THIS IS ARCHIVED DOCUMENTATION

Understanding the AddActiveDirectoryIdentity Pipeline Processor

This is for:

Developer System Administrator

On-Premises only

When using Sitecore to host an intranet, it can be very useful to use the Sitecore Active Directory (AD) module. It allows you to grant Sitecore permissions to Active Directory users just like with regular Sitecore users. In this kind of use case, chances are that you will want to search for documents secured with Active Directory directly from Sitecore. This is where the AddActiveDirectoryIdentity processor comes in.

The AddActiveDirectoryIdentity processor provides a way to map a Sitecore domain to an Active Directory domain.

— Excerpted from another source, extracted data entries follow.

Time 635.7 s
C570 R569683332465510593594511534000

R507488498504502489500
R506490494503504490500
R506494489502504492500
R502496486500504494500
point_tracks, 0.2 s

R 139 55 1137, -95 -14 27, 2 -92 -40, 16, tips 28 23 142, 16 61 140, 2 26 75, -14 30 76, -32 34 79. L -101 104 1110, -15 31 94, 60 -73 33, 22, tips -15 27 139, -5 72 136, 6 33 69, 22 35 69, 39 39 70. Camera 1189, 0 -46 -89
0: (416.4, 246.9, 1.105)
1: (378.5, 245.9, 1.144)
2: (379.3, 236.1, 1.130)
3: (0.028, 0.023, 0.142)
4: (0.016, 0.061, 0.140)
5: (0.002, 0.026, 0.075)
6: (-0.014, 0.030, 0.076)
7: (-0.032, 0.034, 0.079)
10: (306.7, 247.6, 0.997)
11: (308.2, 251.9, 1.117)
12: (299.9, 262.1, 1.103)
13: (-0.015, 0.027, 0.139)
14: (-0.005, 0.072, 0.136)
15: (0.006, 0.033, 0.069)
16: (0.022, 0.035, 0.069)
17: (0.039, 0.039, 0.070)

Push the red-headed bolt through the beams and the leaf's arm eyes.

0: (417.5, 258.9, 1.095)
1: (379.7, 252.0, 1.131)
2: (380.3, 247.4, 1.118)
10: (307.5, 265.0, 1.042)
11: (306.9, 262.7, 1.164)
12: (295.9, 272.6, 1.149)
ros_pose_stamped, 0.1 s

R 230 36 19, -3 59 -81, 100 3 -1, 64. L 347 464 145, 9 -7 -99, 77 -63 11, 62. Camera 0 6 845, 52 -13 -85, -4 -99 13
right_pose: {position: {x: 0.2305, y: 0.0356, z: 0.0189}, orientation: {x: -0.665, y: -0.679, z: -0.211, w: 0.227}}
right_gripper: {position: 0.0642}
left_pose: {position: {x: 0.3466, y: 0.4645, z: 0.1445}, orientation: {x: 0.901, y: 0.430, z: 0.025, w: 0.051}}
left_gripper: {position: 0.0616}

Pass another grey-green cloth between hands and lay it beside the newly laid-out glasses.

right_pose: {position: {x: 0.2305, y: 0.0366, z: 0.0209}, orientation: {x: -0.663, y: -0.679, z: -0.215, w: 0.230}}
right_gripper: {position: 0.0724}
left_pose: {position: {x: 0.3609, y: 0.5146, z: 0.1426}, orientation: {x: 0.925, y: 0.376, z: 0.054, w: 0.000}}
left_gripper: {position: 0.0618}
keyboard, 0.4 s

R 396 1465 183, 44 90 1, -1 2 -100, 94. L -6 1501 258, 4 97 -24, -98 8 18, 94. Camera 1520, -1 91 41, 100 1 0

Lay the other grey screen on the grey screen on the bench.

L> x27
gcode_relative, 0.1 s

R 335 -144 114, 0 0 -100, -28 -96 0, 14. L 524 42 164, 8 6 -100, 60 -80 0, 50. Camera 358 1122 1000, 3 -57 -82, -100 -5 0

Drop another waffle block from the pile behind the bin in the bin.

When used with the Sitecore Active Directory module, you can retrieve, with minimal configuration, the external documents secured with Active Directory permissions.

The Coveo.SearchProvider.Rest.config file comes with a preconfigured example of the processor.

<!-- This processor maps Sitecore users to Active Directory users by following a domain mapping. -->
<!--
<processor type="Coveo.SearchProvider.Rest.Processors.GetSearchUserIdentities.AddActiveDirectoryIdentity, Coveo.SearchProvider.Rest">
  <domainMappings hint="raw:AddDomainMapping">
    <domainMapping sitecoreDomain="ad" adDomain="acme.corp.com" />
  </domainMappings>
</processor>
-->
  1. The sitecoreDomain attribute represents the domain name as configured in the Sitecore membership provider. The prefix ad is often used in the Sitecore documentation as an example.
  2. The adDomain attribute represents the real Active Directory domain name. Replace acme.corp.com with your own Active Directory domain name.
  3. Copy the <processor> element to your Coveo.SearchProvider.Rest.Custom.config file and uncomment it to activate the pipeline processor.

When active, the processor will take the current Sitecore user (ad\myUser) and will inject it the Active Directory user (acme.corp.com\myUser). The usernames must be the same in Sitecore and Active Directory. Otherwise, the processor won’t be able to provide a working user identity.